Cropping data recorded before deployment and after retrieval
cropping.Rmd
Editable script
Here is a script you can use if you would prefer to have all the cropping code in a single script rather than an installable package format. Just click the clipboard icon in the top right corner of this code chunk to copy the code, then open a new R script in RStudio and paste it there, and save the script wherever you would like to store it on your computer.

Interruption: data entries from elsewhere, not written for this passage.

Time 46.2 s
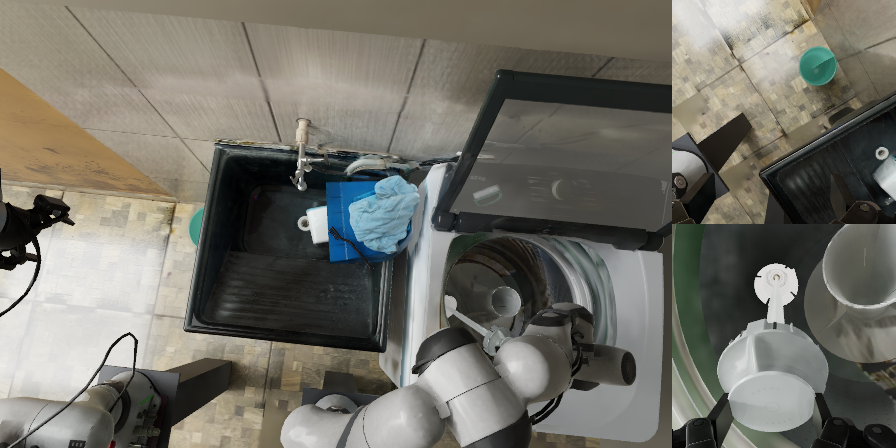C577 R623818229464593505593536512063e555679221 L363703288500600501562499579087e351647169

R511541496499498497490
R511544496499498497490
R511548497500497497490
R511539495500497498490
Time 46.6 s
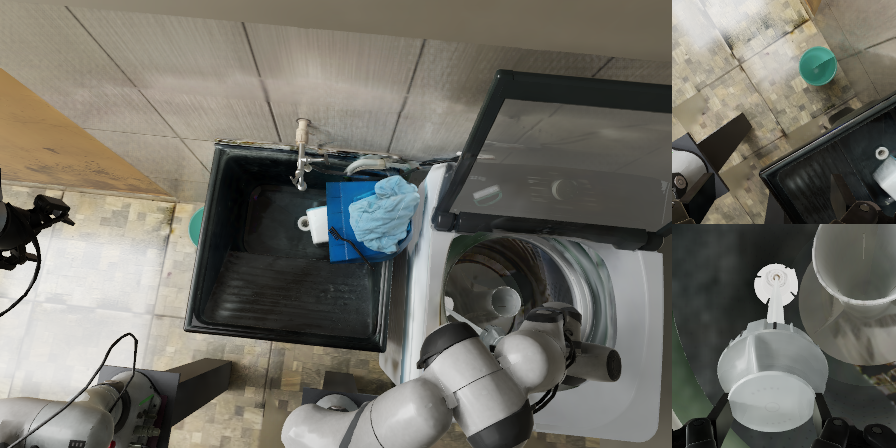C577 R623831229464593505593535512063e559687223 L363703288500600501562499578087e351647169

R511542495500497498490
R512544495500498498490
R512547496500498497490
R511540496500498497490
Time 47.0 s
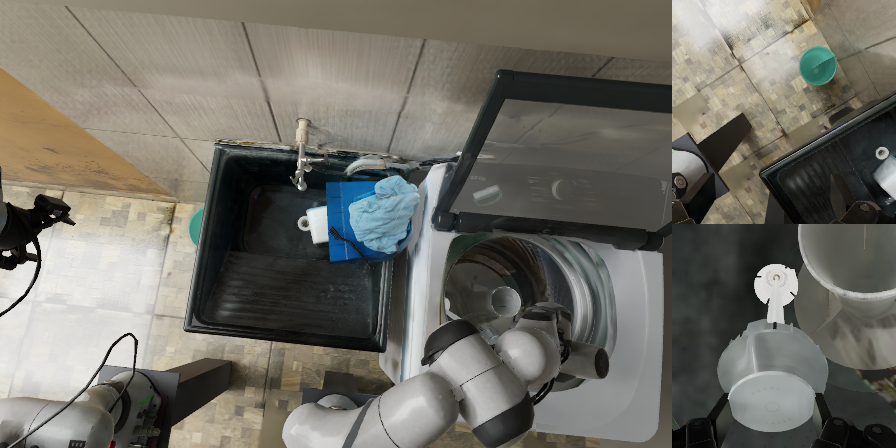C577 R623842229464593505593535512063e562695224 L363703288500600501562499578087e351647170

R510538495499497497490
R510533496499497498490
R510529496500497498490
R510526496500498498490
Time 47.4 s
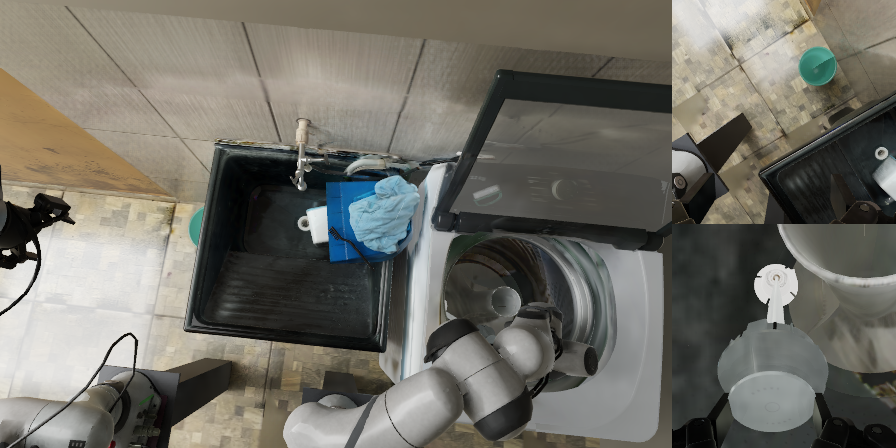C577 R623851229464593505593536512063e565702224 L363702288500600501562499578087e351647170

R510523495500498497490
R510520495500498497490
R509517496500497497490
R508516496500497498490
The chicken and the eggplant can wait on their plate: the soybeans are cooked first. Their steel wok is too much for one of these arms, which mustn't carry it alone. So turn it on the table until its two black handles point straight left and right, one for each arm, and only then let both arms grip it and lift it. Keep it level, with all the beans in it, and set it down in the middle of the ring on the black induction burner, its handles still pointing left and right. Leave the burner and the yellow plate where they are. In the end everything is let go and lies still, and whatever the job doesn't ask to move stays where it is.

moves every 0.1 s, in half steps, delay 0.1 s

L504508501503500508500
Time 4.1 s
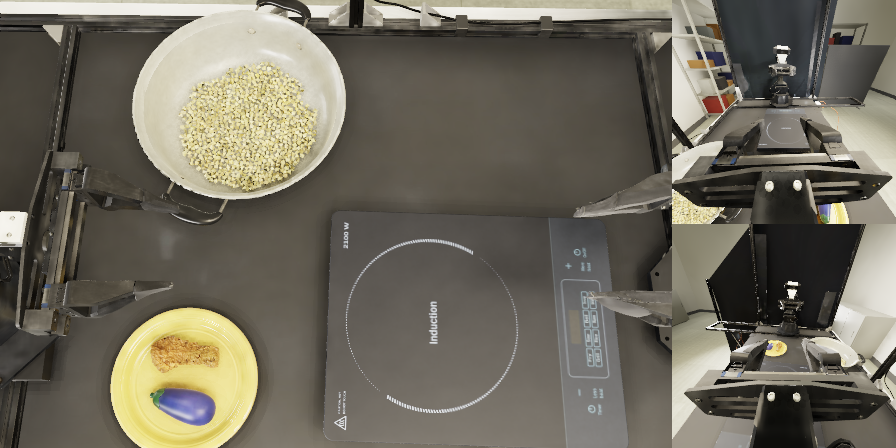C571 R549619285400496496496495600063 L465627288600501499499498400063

# load necessary libraries
library(readxl)
# all the following six libraries can be loaded either in a single line using
# library(tidyverse)
# or separately as below
library(lubridate) # for handling dates
library(stringr)
library(readr)
library(dplyr)
library(tidyr)
library(ggplot2)
base_loc <- "data/2022_summer/"
# directory containing your raw data
rawdata_loc <- paste0(base_loc, "1_raw_csv/")
# directory where your cropped data will be (or currently is) stored
cropped_loc <- paste0(base_loc, "2_cropped_csv/")

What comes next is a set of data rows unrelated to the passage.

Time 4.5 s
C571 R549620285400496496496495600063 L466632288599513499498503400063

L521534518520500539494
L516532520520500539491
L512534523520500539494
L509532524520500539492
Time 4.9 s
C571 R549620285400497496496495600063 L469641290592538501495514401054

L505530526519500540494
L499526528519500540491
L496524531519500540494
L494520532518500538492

# directory where plots of cropped and raw data will be stored
croppedplots_loc <- paste0(base_loc, "2_cropped_plots/")
# name of your LDRTimes file that has the lookup table with deployment/retrieval dates
ldrtimes_fn <- "LDRTimes_summer22.xlsx"
# check that R can find your raw data files
# Get all temperature data filenames
# note: * is called a glob, short for global
# IMPORTANT: filenames must be in the format sitename_medium_deployseason_deployyear.csv
# e.g. NolanLower_air_sum_23.csv
csv_files = list.files(path = rawdata_loc, pattern = '*csv')

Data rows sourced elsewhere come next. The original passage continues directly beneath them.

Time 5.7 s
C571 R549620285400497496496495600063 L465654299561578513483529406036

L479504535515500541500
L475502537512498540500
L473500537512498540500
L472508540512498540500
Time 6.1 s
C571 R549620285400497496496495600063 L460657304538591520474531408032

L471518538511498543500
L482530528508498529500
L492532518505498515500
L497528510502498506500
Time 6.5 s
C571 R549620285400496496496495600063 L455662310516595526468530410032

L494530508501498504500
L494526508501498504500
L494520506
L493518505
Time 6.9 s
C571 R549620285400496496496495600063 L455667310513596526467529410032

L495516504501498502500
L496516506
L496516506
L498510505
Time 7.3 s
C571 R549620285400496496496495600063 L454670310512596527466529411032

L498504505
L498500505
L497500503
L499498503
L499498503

# this is now a list of all filenames; we haven't read in the data yet, but
# make sure this lists all the raw files you want to crop
csv_files
# read in LDR file and take a look at it
# note: this assumes the LDR file is in the folder indicated by rawdata_loc
ldrtimes = readxl::read_xlsx(paste0(rawdata_loc, ldrtimes_fn))
# once you're sure that file paths are working and your ldrtimes looks right,
# crop the files!
i = 0
for(this.file in csv_files){
i = i + 1
#this.file = csv_files[1] # uncomment to troubleshoot within loop
cat(paste0("Reading file ", i, " of ", length(csv_files), ": ", this.file), fill = TRUE)
# extract metadata from the filename
filename.parts = stringr::str_split_1(this.file, '[_.]')
csv.site = filename.parts[1]
csv.media = filename.parts[2]
csv.season = filename.parts[3]
csv.year = filename.parts[4]
# convert the character-format datetime to an R POSIXct object
# ymd_hm is the format the character string is in initially; it tells R
# how to read and interpret the character string
# sometimes R reads in the datetime format as mdy_hms and sometimes mdy_hm.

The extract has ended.